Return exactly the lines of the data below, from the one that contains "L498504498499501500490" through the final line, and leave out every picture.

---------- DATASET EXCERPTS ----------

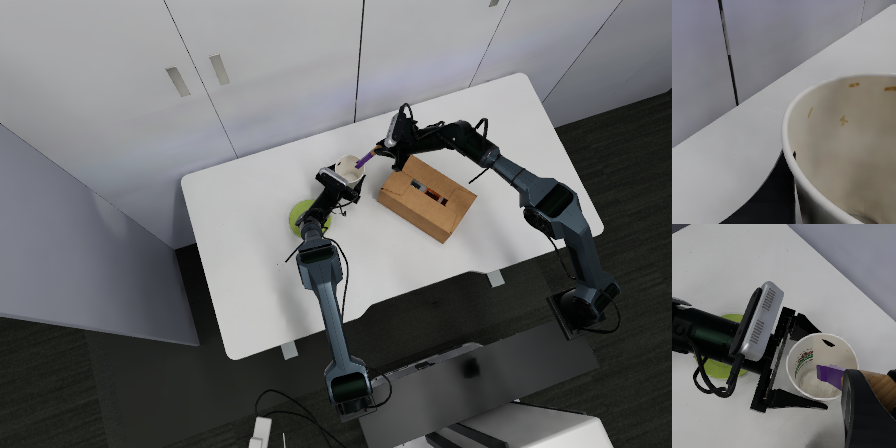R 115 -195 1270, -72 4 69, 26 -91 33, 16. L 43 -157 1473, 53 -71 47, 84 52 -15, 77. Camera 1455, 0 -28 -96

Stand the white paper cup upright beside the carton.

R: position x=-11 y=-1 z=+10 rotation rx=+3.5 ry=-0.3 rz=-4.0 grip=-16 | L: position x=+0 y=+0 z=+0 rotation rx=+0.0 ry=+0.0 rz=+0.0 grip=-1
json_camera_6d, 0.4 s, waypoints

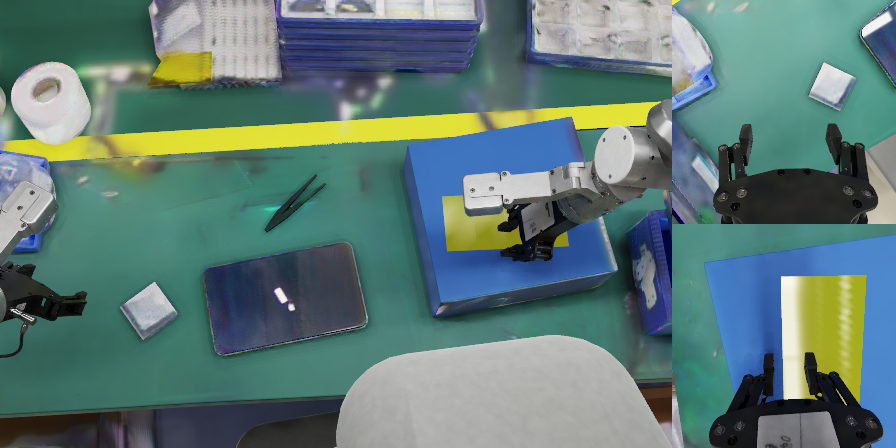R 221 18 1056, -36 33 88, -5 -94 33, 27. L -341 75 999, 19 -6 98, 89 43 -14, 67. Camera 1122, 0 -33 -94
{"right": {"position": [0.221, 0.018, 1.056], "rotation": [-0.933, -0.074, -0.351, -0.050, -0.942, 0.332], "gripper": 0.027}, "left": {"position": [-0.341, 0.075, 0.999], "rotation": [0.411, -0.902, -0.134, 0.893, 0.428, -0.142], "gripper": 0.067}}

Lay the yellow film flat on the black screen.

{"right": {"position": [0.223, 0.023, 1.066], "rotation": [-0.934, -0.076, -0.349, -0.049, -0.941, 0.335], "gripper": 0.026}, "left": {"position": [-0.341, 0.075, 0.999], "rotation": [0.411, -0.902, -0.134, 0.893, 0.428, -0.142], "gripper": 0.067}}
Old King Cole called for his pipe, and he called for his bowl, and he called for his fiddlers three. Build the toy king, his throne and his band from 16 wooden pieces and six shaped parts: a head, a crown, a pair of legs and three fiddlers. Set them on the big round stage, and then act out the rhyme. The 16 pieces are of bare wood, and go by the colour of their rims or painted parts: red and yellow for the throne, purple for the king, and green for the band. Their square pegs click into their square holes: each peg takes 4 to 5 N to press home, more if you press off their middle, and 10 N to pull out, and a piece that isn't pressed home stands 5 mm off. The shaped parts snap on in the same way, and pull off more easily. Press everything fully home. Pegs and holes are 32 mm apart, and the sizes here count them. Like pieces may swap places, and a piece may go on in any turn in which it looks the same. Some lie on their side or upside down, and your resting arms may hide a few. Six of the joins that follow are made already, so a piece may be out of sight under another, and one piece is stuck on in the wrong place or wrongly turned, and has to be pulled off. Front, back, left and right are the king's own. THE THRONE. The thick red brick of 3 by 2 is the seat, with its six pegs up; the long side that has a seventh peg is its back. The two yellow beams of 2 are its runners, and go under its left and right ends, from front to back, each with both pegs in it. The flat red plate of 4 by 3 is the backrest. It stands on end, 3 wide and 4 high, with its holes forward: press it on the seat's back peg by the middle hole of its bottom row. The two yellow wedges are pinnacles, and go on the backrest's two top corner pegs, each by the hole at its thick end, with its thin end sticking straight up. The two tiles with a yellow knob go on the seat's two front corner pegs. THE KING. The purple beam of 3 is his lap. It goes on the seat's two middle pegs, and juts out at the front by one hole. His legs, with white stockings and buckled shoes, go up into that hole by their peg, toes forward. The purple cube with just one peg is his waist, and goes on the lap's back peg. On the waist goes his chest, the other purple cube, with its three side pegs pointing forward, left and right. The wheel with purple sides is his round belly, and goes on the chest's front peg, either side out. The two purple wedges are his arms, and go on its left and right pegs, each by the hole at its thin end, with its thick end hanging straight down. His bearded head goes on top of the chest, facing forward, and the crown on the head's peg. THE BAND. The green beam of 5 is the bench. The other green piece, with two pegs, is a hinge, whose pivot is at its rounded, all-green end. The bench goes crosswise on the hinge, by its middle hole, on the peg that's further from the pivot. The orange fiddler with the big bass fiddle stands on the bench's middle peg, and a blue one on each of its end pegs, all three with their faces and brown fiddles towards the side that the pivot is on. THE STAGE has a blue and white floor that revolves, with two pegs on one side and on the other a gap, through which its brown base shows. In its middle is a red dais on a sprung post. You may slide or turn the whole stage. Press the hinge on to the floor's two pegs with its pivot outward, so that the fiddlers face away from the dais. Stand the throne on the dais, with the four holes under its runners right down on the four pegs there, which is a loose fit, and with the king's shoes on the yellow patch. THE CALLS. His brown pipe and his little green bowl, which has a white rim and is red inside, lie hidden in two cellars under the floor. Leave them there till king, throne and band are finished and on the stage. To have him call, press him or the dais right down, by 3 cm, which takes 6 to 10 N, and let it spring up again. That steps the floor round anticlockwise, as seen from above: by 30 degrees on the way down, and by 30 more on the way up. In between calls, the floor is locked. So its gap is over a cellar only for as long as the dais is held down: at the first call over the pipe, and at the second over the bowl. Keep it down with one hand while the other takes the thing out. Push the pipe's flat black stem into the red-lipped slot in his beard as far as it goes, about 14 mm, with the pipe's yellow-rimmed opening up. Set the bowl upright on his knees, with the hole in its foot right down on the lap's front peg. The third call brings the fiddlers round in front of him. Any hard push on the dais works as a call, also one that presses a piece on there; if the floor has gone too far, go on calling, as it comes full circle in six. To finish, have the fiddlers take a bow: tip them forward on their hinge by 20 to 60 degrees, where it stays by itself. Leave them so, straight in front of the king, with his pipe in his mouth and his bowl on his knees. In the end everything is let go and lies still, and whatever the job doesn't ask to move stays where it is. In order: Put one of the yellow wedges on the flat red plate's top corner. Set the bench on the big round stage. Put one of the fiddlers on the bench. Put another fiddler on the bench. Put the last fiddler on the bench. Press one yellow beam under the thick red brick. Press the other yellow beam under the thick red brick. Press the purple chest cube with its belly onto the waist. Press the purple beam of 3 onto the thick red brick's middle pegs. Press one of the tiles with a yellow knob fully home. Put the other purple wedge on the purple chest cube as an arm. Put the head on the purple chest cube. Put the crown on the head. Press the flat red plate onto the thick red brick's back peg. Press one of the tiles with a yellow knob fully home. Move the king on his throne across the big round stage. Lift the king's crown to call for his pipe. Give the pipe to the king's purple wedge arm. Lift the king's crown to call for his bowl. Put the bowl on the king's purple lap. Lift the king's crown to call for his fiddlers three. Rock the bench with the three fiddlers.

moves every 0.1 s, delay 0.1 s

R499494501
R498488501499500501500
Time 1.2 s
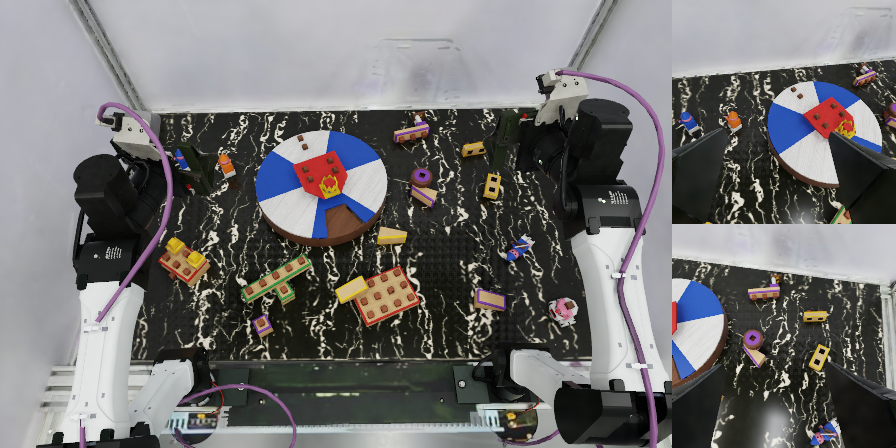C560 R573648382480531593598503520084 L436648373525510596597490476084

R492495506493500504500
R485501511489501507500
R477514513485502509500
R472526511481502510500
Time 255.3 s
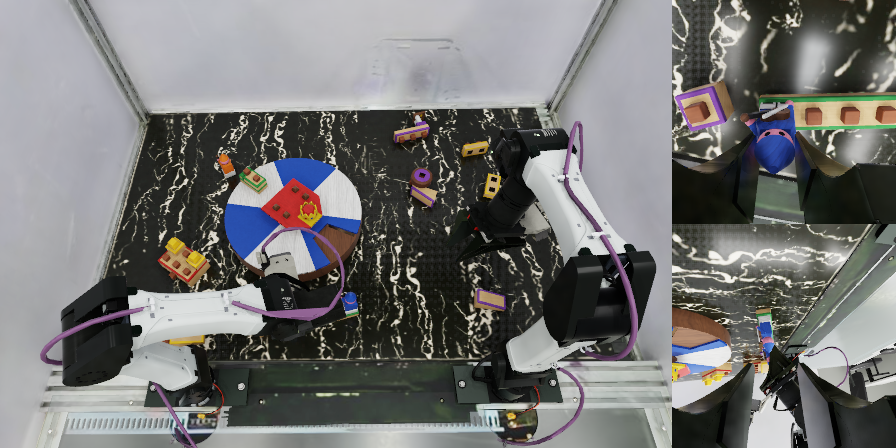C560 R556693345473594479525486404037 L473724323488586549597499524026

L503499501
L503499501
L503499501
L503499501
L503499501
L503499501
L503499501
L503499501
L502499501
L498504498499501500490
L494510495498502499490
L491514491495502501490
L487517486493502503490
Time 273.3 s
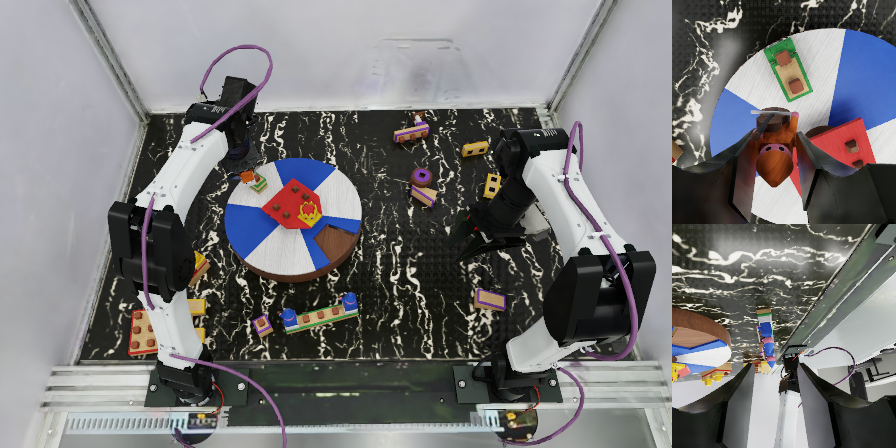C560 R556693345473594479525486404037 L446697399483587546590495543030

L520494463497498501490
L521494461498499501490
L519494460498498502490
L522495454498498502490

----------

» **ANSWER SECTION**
L498504498499501500490
L494510495498502499490
L491514491495502501490
L487517486493502503490
Time 273.3 s
C560 R556693345473594479525486404037 L446697399483587546590495543030

L520494463497498501490
L521494461498499501490
L519494460498498502490
L522495454498498502490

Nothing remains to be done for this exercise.